Aunque en sus escritos es clara la defensa de un marco institucional democrático, en concordancia con una tradición liberal occidental a la que mal que bien se suscribe Colombia, y que, como él mismo escribe “reconocer una tradición no significa glorificarla”, Posada no está de acuerdo con que lo califiquen de defensor del statu quo, en un sentido “negativo”, relacionándolo más con el poder que con la institucionalidad. “Cada lector siempre tiene interpretaciones distintas de lo que otro puede tener de un mismo texto.
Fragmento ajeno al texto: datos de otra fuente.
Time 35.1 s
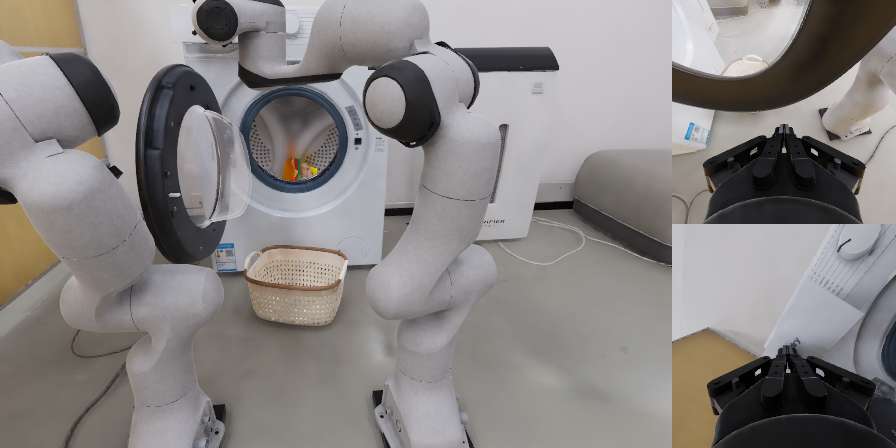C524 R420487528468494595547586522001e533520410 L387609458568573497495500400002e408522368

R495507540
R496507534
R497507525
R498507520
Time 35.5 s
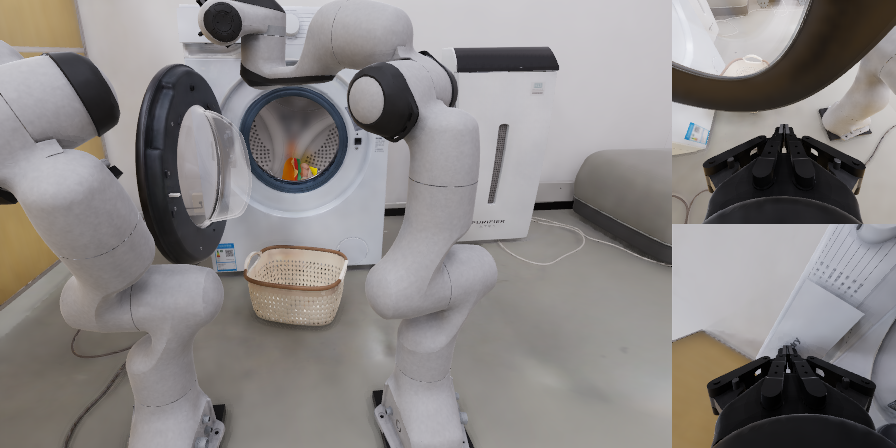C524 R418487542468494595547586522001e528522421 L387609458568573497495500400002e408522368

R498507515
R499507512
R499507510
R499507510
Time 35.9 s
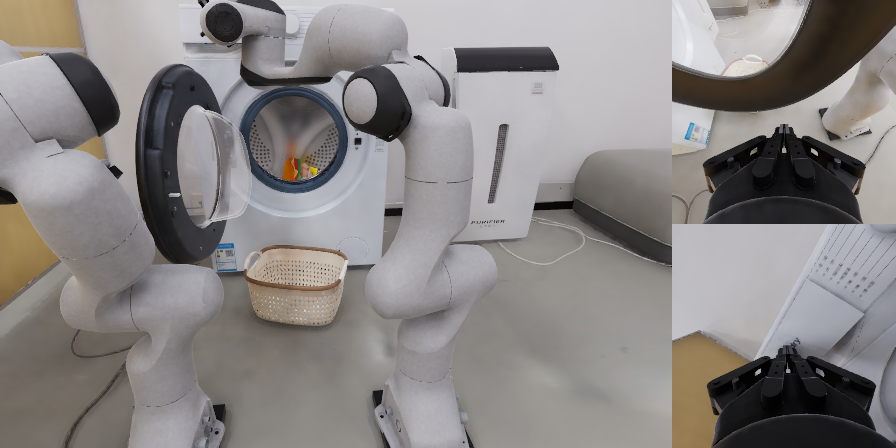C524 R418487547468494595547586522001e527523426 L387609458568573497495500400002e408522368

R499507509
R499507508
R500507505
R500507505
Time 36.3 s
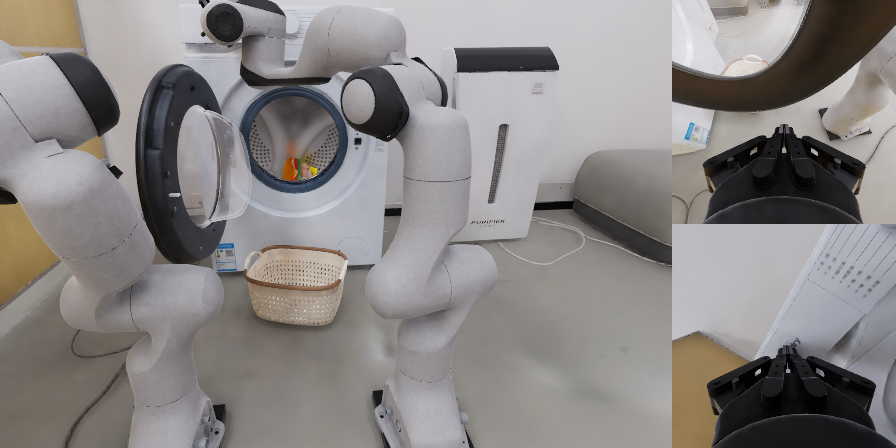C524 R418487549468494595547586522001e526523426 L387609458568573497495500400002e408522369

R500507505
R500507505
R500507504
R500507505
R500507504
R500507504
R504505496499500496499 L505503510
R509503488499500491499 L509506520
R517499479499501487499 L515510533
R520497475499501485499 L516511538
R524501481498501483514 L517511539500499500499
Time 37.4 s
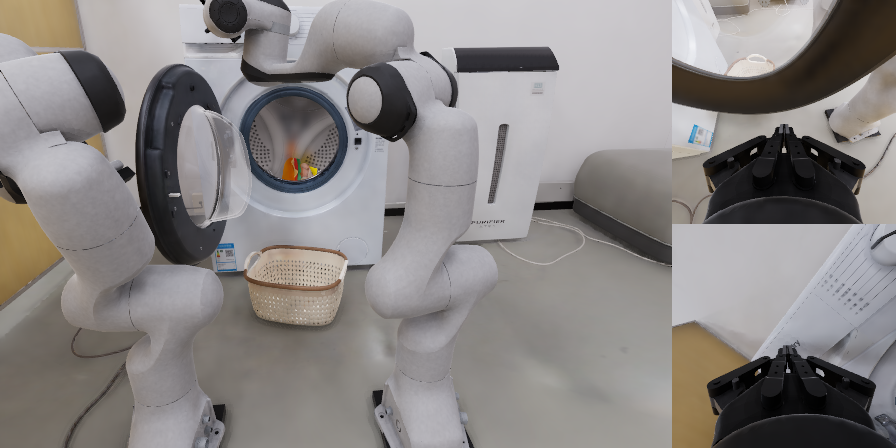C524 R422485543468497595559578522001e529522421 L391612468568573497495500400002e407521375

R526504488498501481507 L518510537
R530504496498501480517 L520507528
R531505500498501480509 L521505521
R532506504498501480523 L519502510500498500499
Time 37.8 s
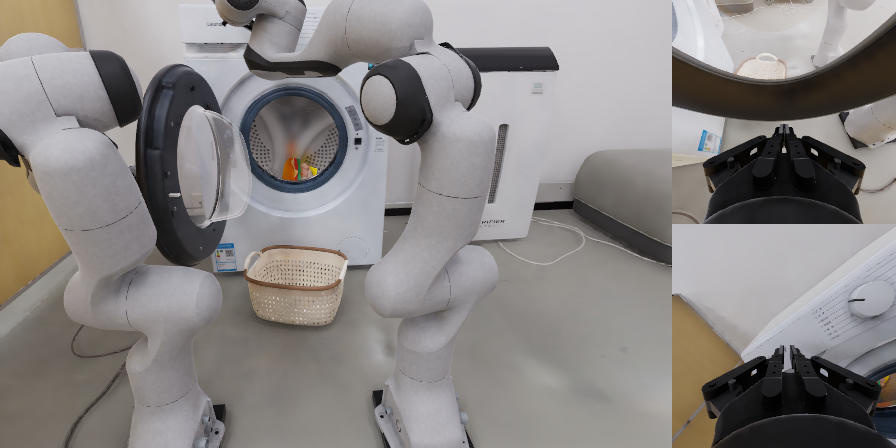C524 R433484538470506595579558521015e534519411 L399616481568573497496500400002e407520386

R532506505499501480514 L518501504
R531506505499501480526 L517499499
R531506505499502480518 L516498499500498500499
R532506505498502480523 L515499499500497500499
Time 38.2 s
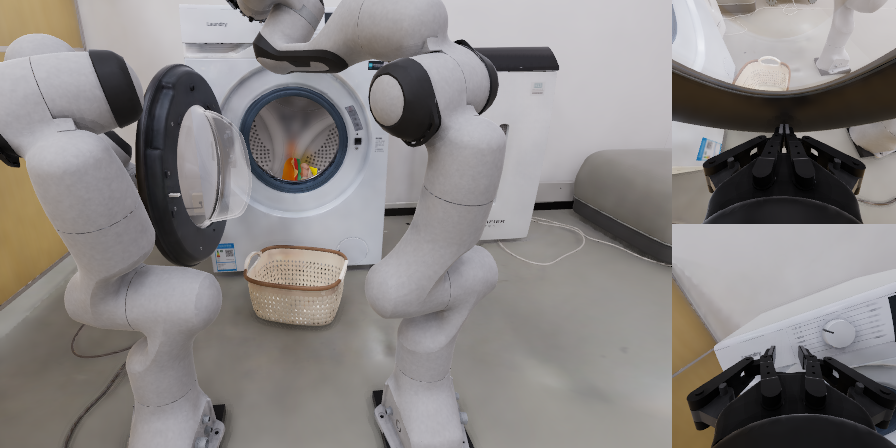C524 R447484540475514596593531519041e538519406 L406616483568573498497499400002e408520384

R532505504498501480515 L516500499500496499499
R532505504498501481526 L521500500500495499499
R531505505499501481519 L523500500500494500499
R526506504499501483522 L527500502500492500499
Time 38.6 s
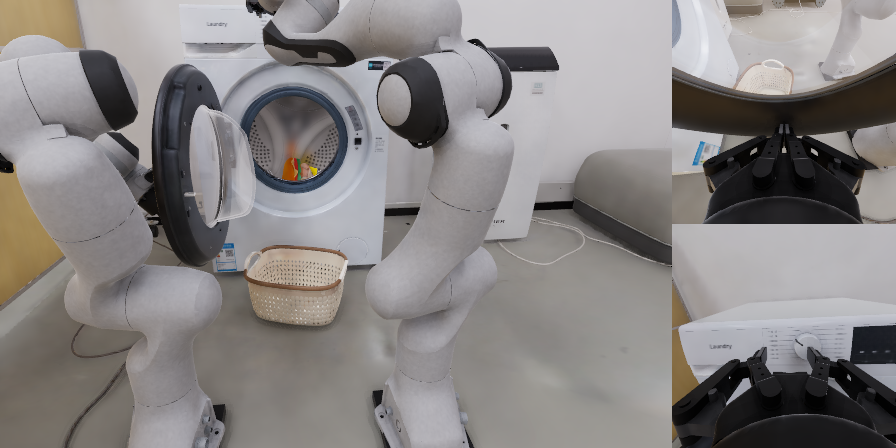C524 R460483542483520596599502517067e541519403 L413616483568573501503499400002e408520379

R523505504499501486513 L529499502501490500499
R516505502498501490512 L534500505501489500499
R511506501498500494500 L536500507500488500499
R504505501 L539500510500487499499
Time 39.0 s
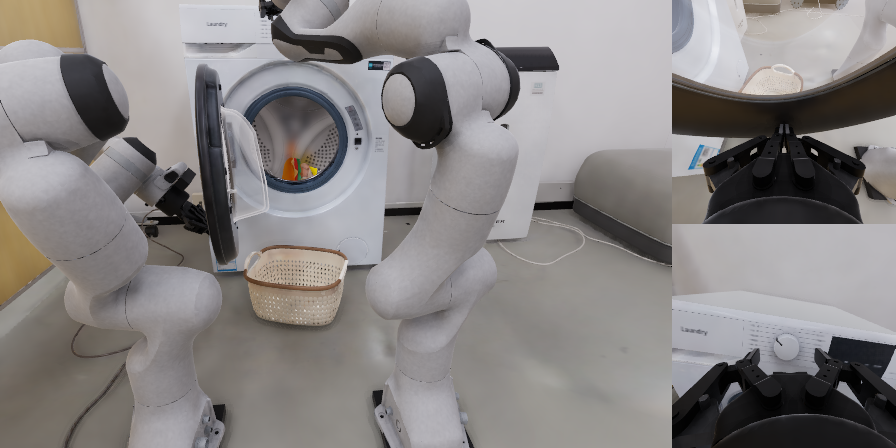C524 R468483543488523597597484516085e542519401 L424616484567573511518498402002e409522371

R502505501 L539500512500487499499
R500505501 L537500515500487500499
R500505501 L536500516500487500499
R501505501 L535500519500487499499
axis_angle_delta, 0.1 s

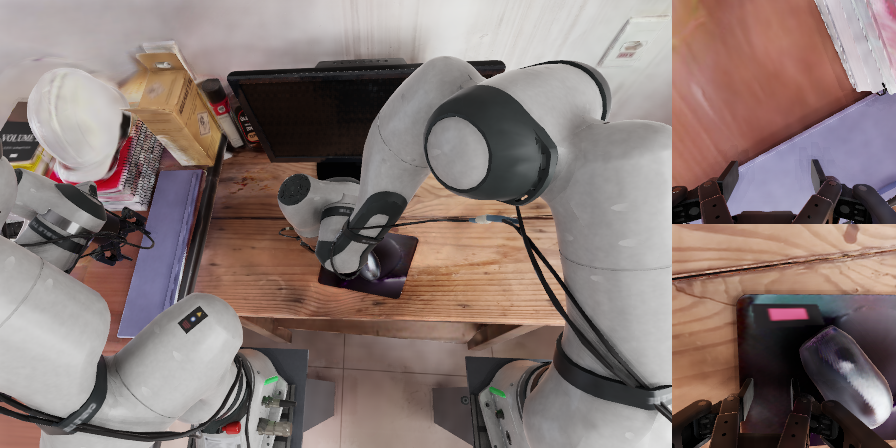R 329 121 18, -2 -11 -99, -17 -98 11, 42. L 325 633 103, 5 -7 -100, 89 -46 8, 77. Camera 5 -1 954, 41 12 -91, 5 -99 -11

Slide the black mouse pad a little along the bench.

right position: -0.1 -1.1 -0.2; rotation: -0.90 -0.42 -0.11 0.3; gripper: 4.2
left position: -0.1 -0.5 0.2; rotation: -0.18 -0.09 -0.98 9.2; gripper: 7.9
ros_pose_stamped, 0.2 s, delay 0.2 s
La nación soñada no es un libro sobre los protagonistas de la historia política colombiana, sino una exploración de los valores que creo que han inspirado la nacionalidad. Estoy más interesado en la institucionalidad que en lo que podría llamarse coyuntura. Claro que me parece una lástima que algunos no lo entiendan de esta manera. Quizá la raíz de tales interpretaciones esté en la misma mala fama intelectual que tiene hablar de la ‘institucionalidad’, o de la misma ‘democracia liberal’ o del ‘reformismo’ entre nosotros. Por eso la defensa de la institucionalidad y del reformismo se malinterpreta como una defensa del statu quo. Y eso es un grave y profundo error. Pero, bueno, de eso se trata: de motivar el debate. Quizá logremos que tal diferencia pueda por fin ser apreciada en el discurso dominante.”